The authors compare different models for lesion detection, focusing on the performance of GMVAE-based methods with varying hyperparameters. Results show that the proposed GMVAE models achieve higher detection accuracy compared to other methods, with improvements in both AUC and Dice scores. The analysis indicates that the model performance is robust to changes in certain hyperparameters, particularly the number of Gaussian mixtures and latent space dimensions. GMVAE-based methods outperform other models in detection accuracy, as measured by AUC and Dice scores. The performance of GMVAE models is relatively stable across different hyperparameter settings, indicating robustness. The proposed method achieves higher detection accuracy compared to supervised baselines, especially in terms of AUC and Dice scores.

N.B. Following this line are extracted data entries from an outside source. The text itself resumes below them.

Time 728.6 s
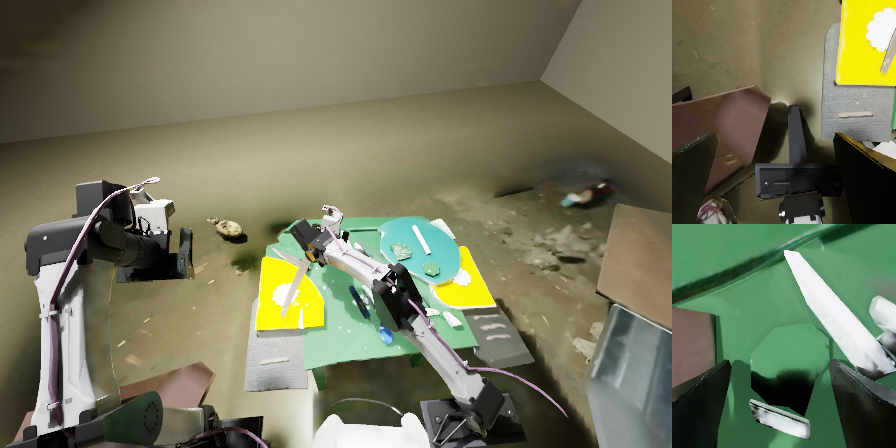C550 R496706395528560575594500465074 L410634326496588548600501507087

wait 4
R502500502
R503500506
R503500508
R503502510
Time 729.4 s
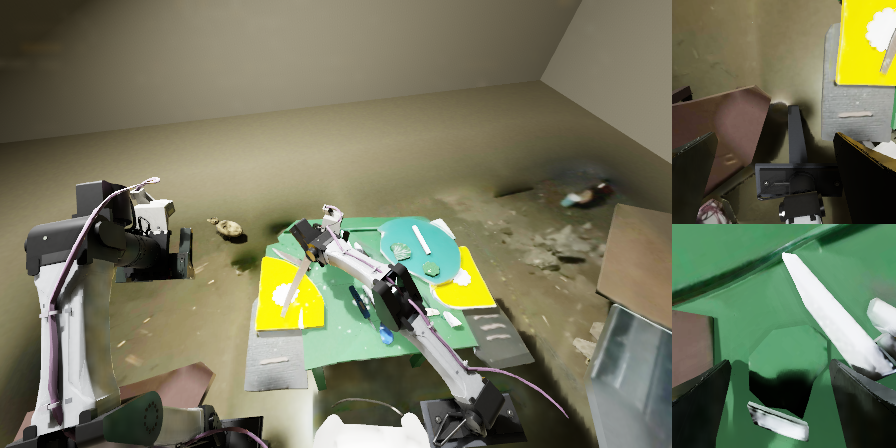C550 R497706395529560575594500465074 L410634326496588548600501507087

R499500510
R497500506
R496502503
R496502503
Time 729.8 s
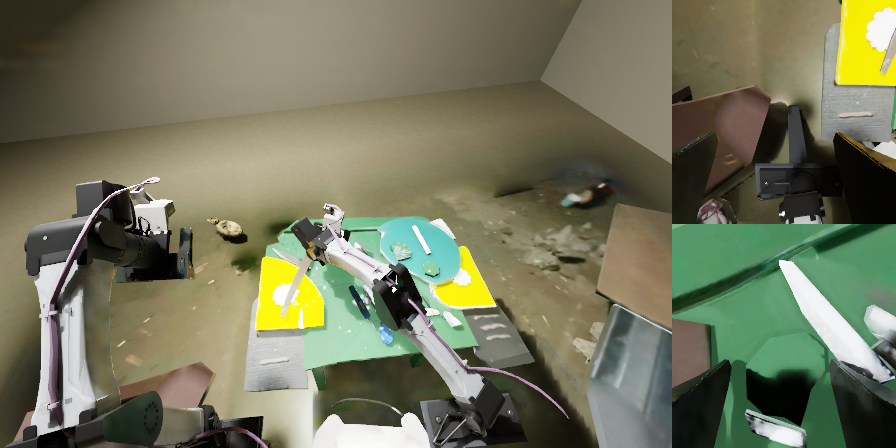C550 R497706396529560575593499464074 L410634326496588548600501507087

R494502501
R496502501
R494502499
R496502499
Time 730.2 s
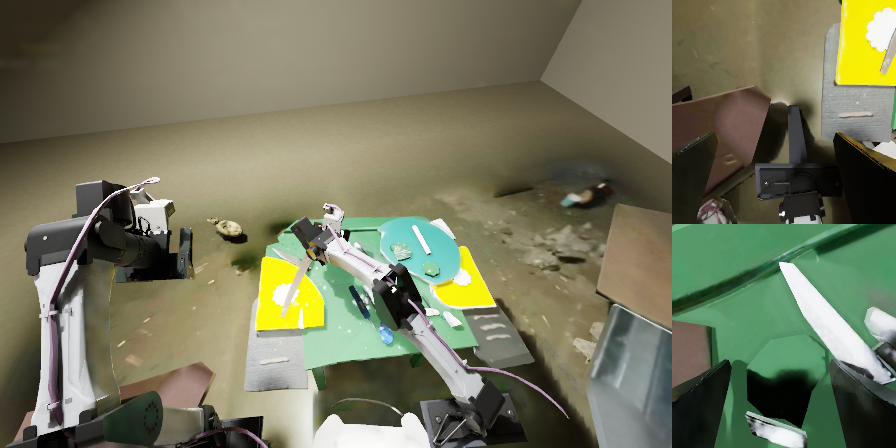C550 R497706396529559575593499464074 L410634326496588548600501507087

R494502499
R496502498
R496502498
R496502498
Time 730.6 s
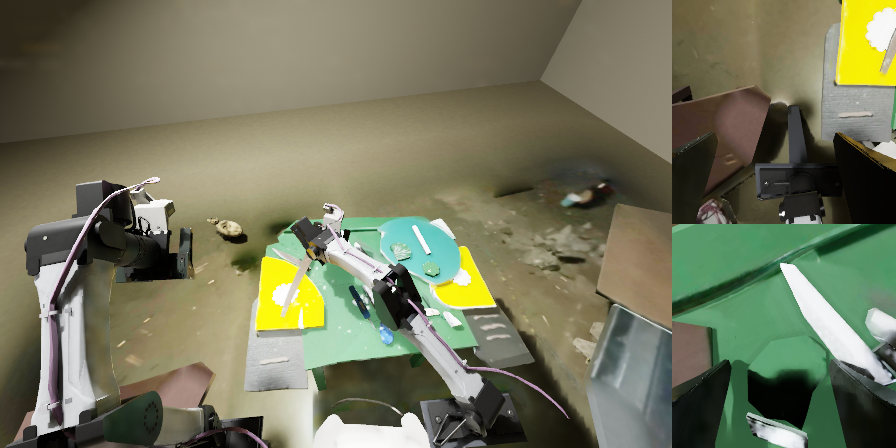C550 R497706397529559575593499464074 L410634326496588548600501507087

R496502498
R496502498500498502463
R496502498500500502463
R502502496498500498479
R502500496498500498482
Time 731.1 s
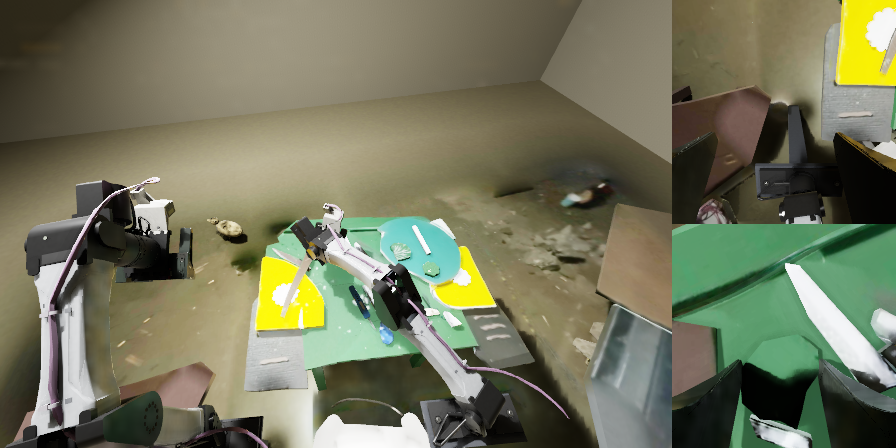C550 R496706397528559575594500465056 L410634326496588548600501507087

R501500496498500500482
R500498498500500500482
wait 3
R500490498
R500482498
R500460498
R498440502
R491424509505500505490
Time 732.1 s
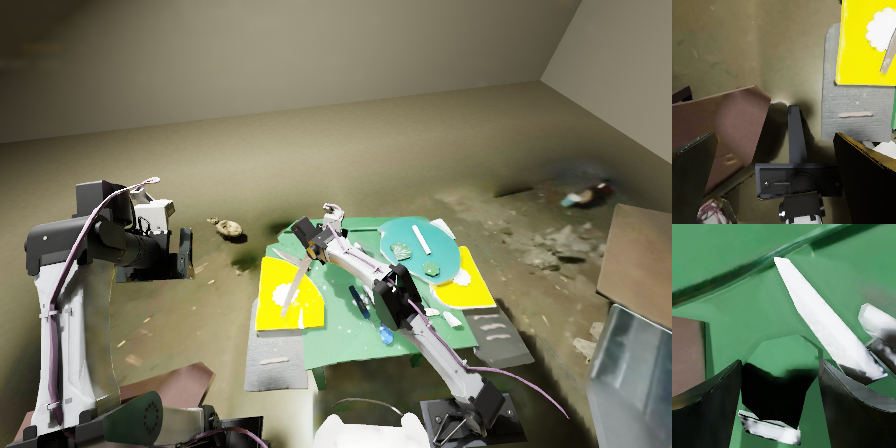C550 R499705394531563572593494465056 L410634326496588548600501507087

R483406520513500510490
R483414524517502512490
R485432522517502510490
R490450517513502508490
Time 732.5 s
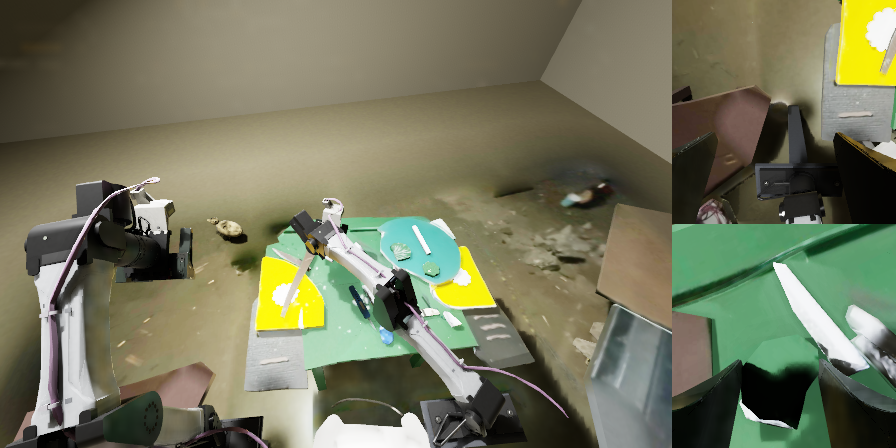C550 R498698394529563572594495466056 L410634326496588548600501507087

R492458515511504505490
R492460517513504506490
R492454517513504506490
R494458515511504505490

The authors compare their proposed method, GMVAE(TV), with other models on lesion detection tasks, showing that their approach achieves higher AUC and Dice scores compared to baseline methods. The performance of GMVAE(TV) is relatively stable across different numbers of Gaussian mixtures and latent dimensions, with minor variations in results. The model demonstrates consistent detection across 3D slices and converges stably during iterative restoration. The proposed GMVAE(TV) method outperforms other models in terms of AUC and Dice scores on the tested datasets. The performance of GMVAE(TV) is robust to changes in the number of Gaussian mixtures and latent dimensions, showing minimal variation. The model exhibits stable convergence during iterative image restoration and consistent detection across 3D slices.

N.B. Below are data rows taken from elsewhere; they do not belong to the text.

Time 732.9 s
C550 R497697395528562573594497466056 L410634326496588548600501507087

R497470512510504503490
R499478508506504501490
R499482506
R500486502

The authors analyze the impact of model hyperparameters on detection performance using a GMVAE prior, focusing on the number of Gaussian mixtures and latent space dimension. Results show that while AUC values are relatively stable across different configurations, DSC scores vary more significantly, with certain combinations achieving higher performance. The model demonstrates stable convergence during iterative image restoration. AUC values are relatively consistent across different hyperparameter settings, indicating robustness to parameter selection. DSC scores vary more with changes in hyperparameters, with some configurations achieving notably higher performance. The model exhibits stable convergence during iterative image restoration, with AUC values stabilizing after a certain number of optimization steps.
The experiments evaluate a proposed GMVAE-based framework against supervised baselines for medical lesion detection, primarily validating its superior detection accuracy and general effectiveness. Subsequent analyses investigate the model's sensitivity to architectural choices, confirming that performance remains robust across varying configurations of Gaussian mixtures and latent space dimensions. Finally, the study assesses the algorithm's computational behavior, demonstrating stable convergence during iterative image restoration and consistent lesion identification across three-dimensional slices.